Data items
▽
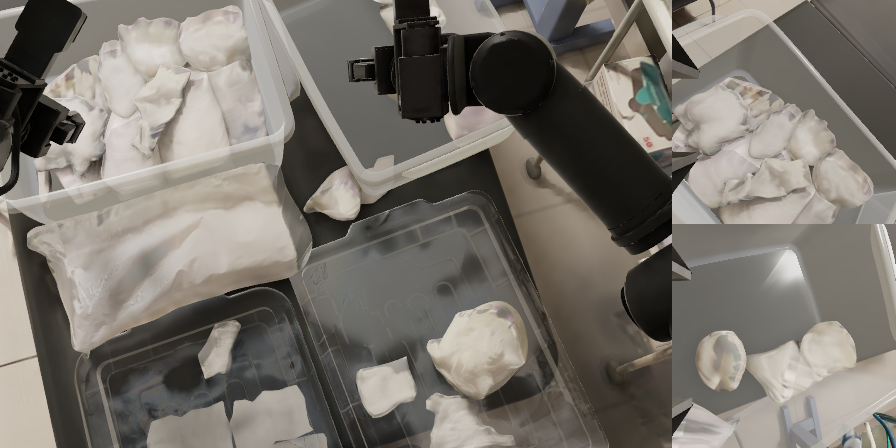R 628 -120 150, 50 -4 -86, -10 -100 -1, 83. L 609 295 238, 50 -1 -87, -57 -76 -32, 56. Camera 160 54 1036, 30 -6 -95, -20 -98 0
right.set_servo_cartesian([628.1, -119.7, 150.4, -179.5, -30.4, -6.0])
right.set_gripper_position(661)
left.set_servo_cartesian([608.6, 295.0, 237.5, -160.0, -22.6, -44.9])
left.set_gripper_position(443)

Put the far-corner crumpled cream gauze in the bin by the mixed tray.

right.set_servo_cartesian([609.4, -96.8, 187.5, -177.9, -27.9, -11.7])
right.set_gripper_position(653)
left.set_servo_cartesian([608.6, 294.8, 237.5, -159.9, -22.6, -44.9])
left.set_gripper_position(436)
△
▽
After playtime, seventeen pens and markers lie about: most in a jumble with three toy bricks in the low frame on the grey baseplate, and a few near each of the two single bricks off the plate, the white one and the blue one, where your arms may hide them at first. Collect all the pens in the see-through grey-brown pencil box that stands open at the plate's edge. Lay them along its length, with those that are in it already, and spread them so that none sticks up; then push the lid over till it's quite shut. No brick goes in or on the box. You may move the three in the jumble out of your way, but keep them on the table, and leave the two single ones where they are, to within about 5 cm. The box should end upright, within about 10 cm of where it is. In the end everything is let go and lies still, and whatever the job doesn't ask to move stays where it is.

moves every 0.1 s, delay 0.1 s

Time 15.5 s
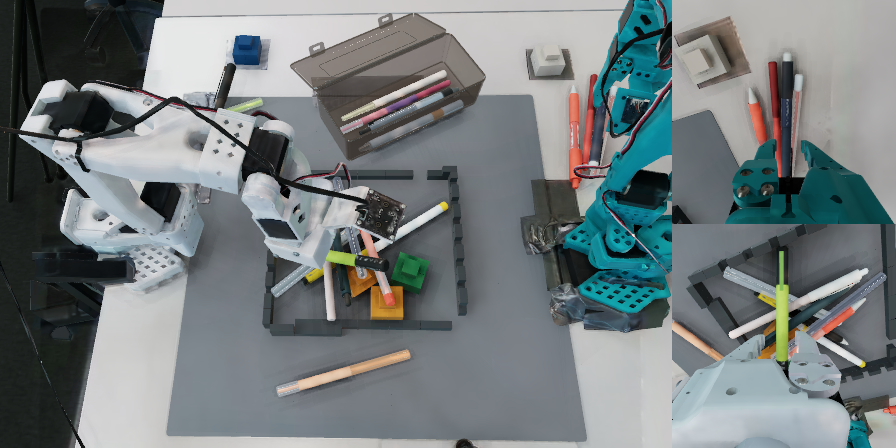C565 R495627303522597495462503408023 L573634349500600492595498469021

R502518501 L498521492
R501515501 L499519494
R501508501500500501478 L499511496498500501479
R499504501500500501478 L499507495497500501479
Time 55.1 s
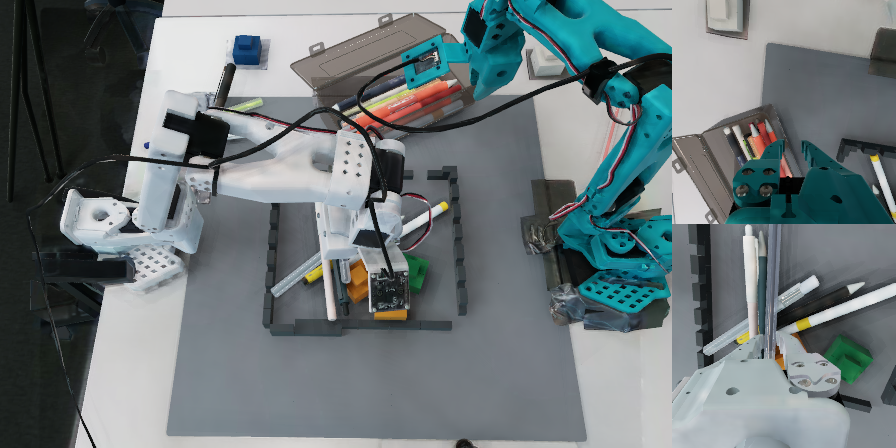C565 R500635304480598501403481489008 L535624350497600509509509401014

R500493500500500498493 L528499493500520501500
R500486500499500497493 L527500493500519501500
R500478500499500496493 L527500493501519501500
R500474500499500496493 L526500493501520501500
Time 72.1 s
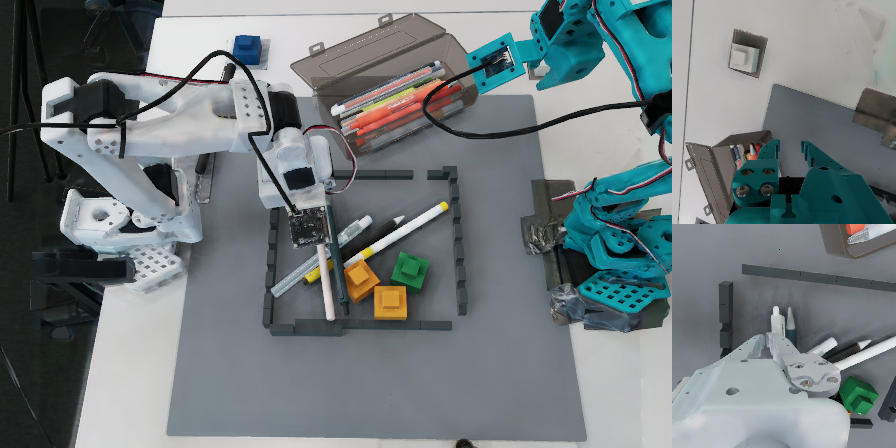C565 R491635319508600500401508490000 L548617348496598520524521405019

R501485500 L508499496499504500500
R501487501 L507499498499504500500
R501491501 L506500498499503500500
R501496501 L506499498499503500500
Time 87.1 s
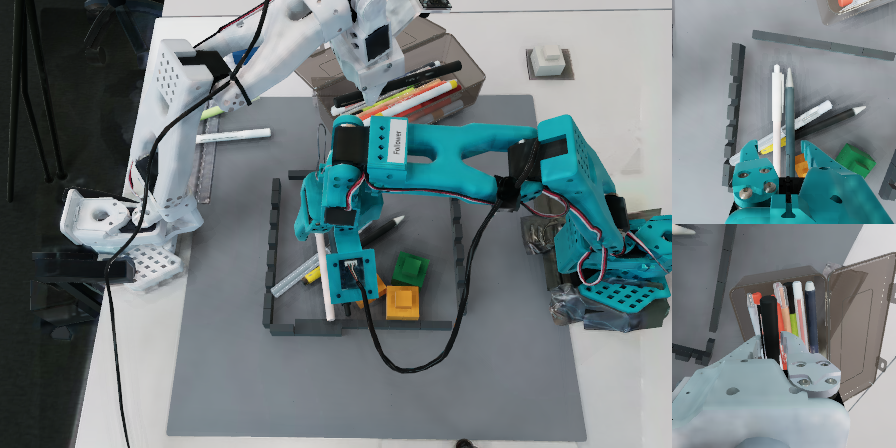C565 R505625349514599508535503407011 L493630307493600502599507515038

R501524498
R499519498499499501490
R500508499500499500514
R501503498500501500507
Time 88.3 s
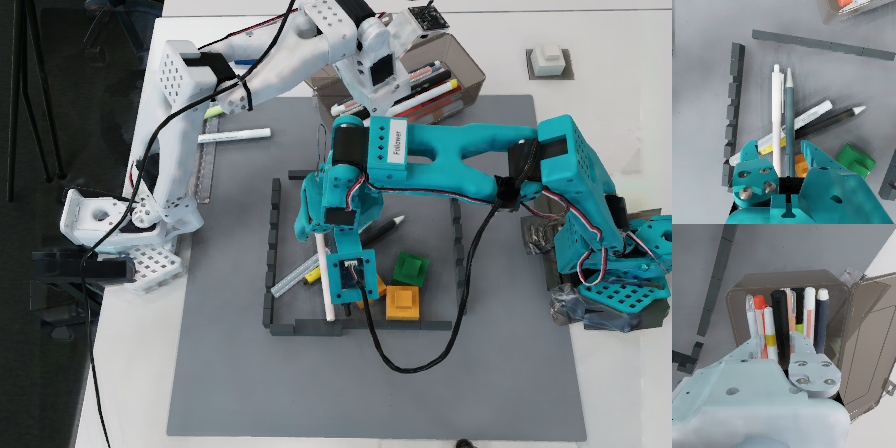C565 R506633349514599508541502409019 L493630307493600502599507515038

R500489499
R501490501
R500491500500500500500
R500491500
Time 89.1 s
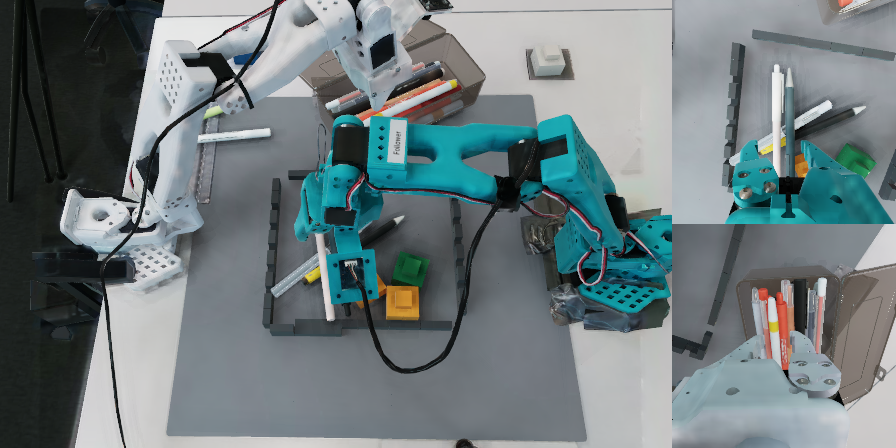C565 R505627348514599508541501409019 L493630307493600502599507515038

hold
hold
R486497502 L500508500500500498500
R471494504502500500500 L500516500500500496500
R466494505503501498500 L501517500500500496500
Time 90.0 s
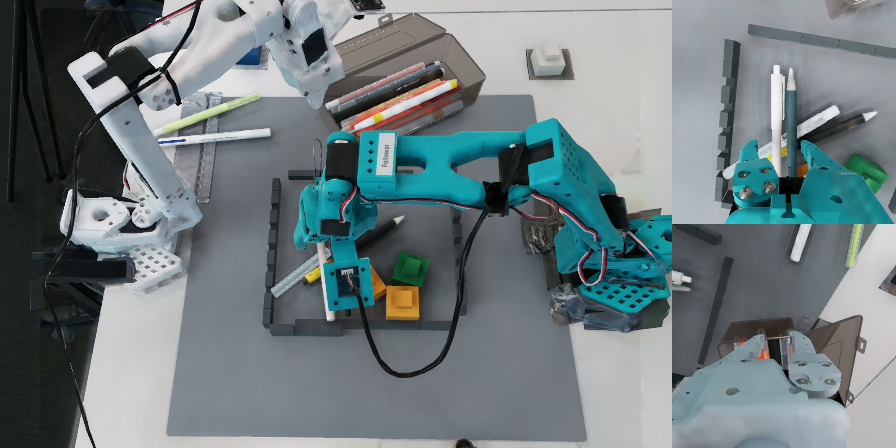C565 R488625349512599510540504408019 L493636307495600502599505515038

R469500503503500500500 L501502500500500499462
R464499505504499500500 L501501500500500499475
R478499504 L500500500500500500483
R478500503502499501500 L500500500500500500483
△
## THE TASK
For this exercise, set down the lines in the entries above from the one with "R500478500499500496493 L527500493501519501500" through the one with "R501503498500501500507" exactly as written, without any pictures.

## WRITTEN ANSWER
R500478500499500496493 L527500493501519501500
R500474500499500496493 L526500493501520501500
Time 72.1 s
C565 R491635319508600500401508490000 L548617348496598520524521405019

R501485500 L508499496499504500500
R501487501 L507499498499504500500
R501491501 L506500498499503500500
R501496501 L506499498499503500500
Time 87.1 s
C565 R505625349514599508535503407011 L493630307493600502599507515038

R501524498
R499519498499499501490
R500508499500499500514
R501503498500501500507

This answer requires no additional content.